I use this repository mostly for automated exploit chains. HackTheBox machines often involve steps like spawning a http server, serving a file, extracting content, steal data through custom DNS/FTP/SSH servers, spawning a reverse shell etc. Using this library I implement a script-to-root mechanism to chain all these steps together. Since the repository also includes lots of common payloads and binaries, I didn't want to put it on PyPI. If you got any recommendations for me, feel free to contact me!

Installation

PYTHON_DIR=$(python -c "import sys;print(sys.path[-1])")

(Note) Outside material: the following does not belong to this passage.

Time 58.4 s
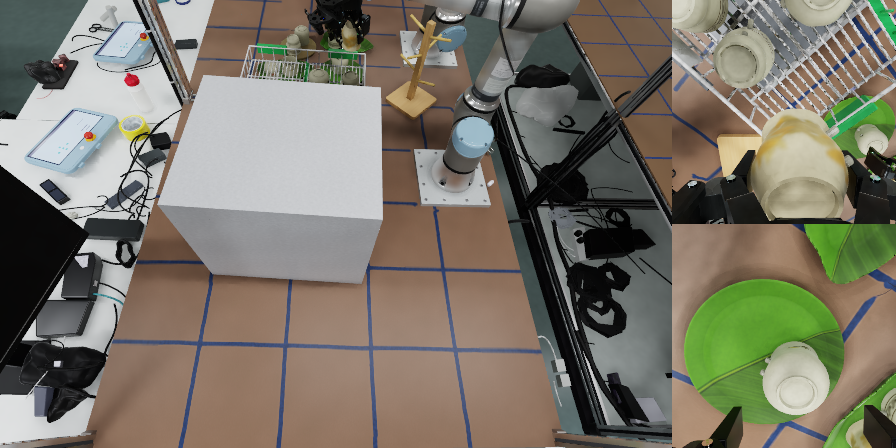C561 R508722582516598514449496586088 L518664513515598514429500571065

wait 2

# clone directly into python site-packages
git clone https://git.romanh.de/Roman/HackingScripts.git $PYTHON_DIR/hackingscripts
# or use a symlink
git clone https://git.romanh.de/Roman/HackingScripts.git
sudo ln -s $(pwd)/HackingScripts $PYTHON_DIR/hackingscripts

# Install requirements
pip3 install -r $PYTHON_DIR/hackingscripts/requirements.txt

Enumeration: Initial Scans

  • first_scan.sh: Performs initial nmap scan
  • gobuster.sh: Performs gobuster dir scan with raft-large-words-lowercase.txt
  • subdomainFuzz.sh: Fuzzes subdomains for a given domain
  • ssh-check-username.py: Check if user enumeration works for ssh
  • git-dumper.py

Enumeration: Privilege Escalation & Pivoting

  • LinEnum.sh
  • linpeas.sh
  • lse.sh
  • unix-privesc-check.sh
  • uptux.py
  • pspy64
  • portscan.py: small python script, which scans open TCP ports natively with multithread support. Can be deployed on victim machines to scan the intranet.
  • pingscan.py: small python script, which can detect internal hosts via ping probes natively. Can be deployed on victim machines to scan the intranet.
  • deepce.sh: Docker Privilege Escalation (e.g. exposed socket)
  • socat

Reverse Shell: Payloads

Miscellaneous

  • upload_file.py: Starts a local tcp server, for netcat usage
  • xss_handler.py: Starts a local http server and generates xss payload to steal cookies
  • padBuster.pl
  • sql.php: Execute sql queries passed via GET/POST
  • util.py: Collection of some small functions
  • fileserver.py: Create a temporary http server serving in-memory files
  • dnsserver.py: Create a temporary dns server responding dynamically to basic DNS requests (in-memory)
  • sshserver.py: Create a temporary ssh server to intercept credentials (TODO: relay) (in-memory)
  • smtpserver.py: Create a temporary smtp server (in-memory)
  • template.py: Creates a template for web exploits, similar to pwnlib's template
  • pcap_file_extract.py: Lists and extracts files from http connections found in pcap files
  • find_git_commit.py: Compares a local repository (e.g. downloaded from a remote server) with another git repository to guess the commit hash. Useful to find used versions
  • TODO: smb
  • sqli.py: An abstract class for automizing SQL-Injections (WIP)

Windows

Example API-Usage

TODO: Add some example code or bash commands on how to use the custom libraries, e.g. fileserver, xss_handler, etc.